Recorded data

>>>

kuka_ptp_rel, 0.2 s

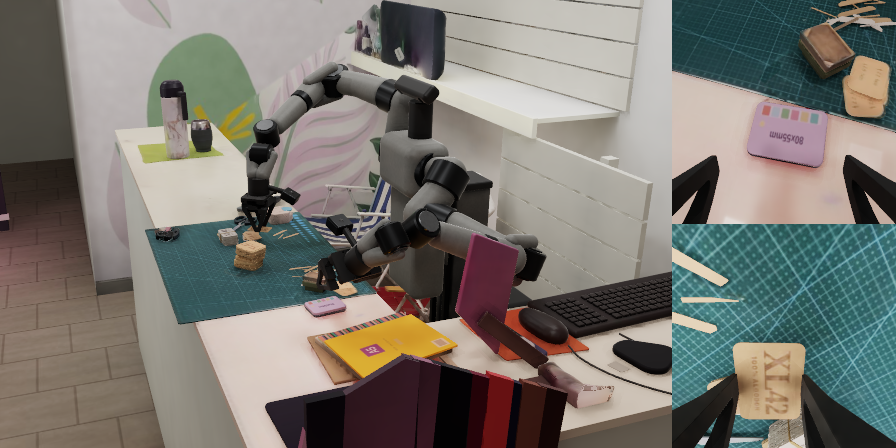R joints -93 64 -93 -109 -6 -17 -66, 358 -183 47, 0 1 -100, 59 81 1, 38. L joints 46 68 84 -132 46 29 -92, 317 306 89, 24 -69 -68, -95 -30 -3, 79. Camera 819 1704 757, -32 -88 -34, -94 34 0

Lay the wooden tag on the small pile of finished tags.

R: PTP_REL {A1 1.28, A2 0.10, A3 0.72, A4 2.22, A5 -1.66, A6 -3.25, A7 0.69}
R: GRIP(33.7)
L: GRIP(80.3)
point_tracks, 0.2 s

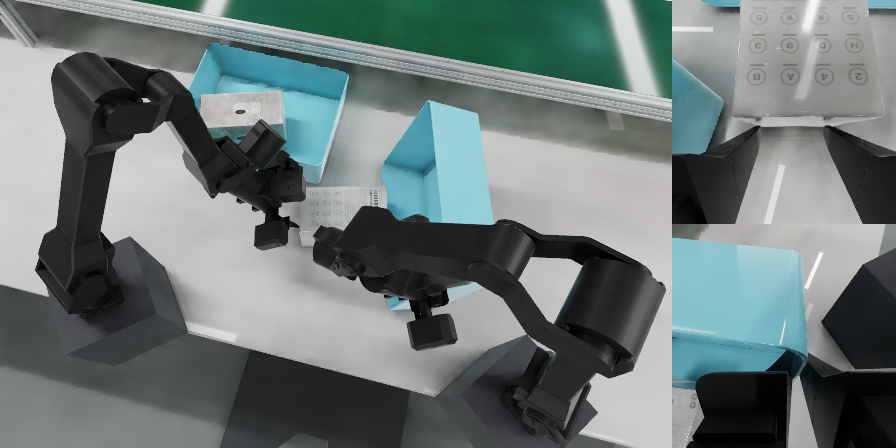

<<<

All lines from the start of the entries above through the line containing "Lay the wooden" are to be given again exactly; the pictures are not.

kuka_ptp_rel, 0.2 s

R joints -93 64 -93 -109 -6 -17 -66, 358 -183 47, 0 1 -100, 59 81 1, 38. L joints 46 68 84 -132 46 29 -92, 317 306 89, 24 -69 -68, -95 -30 -3, 79. Camera 819 1704 757, -32 -88 -34, -94 34 0

Lay the wooden tag on the small pile of finished tags.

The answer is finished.